Background: Kidney transplantation (KT) candidates often present with multiple comorbidities. These patients also have a substantial burden of frailty, which is also associated with increased mortality. However, it is unknown if frailty is merely a surrogate for comorbidity, itself an independent domain of risk, or if frailty and comorbidity have differential effects. Better understanding the interplay between these 2 constructs will improve clinical decision making in KT candidates.

Objective: To test whether comorbidity is equally associated with waitlist mortality among frail and nonfrail KT candidates and to test whether measuring both comorbidity burden and frailty improves mortality risk prediction.

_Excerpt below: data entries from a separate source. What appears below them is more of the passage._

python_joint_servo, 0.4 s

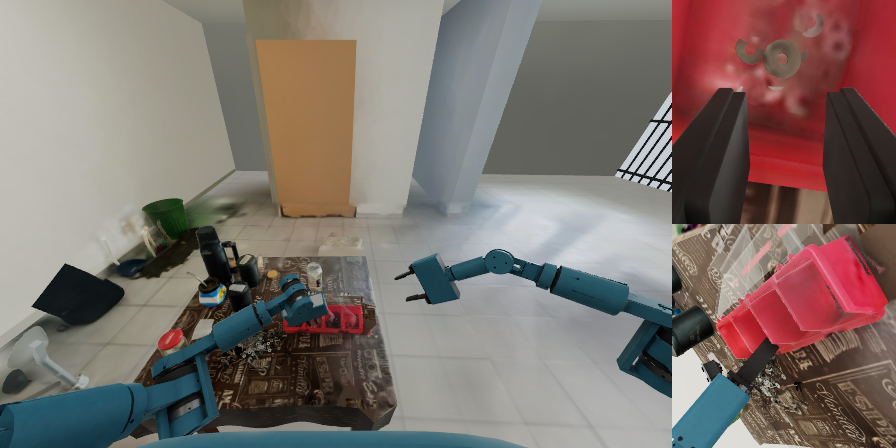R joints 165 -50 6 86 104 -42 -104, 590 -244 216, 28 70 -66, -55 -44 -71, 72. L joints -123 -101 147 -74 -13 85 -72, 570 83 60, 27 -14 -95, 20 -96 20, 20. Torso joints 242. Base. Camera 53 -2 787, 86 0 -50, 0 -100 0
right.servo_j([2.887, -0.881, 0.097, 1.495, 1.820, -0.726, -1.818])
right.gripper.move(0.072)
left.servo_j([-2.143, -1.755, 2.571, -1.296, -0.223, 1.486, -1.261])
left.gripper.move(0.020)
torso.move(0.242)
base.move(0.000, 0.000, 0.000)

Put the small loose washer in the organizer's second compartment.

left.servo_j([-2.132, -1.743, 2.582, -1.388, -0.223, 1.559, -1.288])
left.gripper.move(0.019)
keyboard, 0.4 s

Methods: We studied 2,086 candidates on the KT waitlist (November 2009 - October 2017) in a multicenter cohort study, in whom frailty and comorbidity were measured at evaluation. We quantified the association between Charlson comorbidity index (CCI) adapted for end-stage renal disease and waitlist mortality using an adjusted Cox proportional hazards model and tested whether this association differed between frail and nonfrail candidates.

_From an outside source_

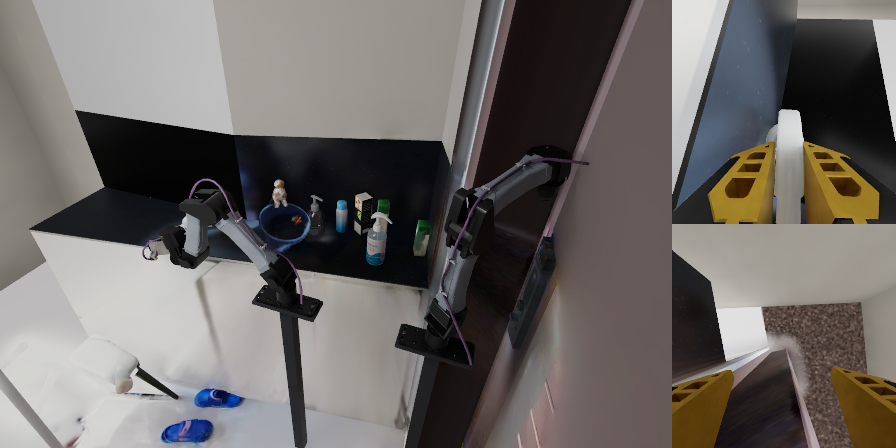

Results: At evaluation, 18.1% of KT candidates were frail and 51% had a high comorbidity burden (CCI score ≥2). Candidates with a high comorbidity burden were at 1.38-fold (95% CI 1.01-1.89) increased risk of waitlist mortality. However, this association differed by frailty status (p for interaction = 0.01): among nonfrail candidates, a high comorbidity burden was associated with a 1.66-fold (95% CI 1.17-2.35) increased mortality risk; among frail candidates, here was no statistically significant association (HR 0.75, 95% CI 0.44-1.29). Adding this interaction between comorbidity and frailty to a mortality risk estimation model significantly improved prediction, increasing the c-statistic from 0.640 to 0.656 (p < 0.001).

Conclusions: Nonfrail candidates with a high comorbidity burden at KT evaluation have an increased risk of waitlist mortality. Importantly, comorbidity is less of a concern in already high-risk patients who are frail.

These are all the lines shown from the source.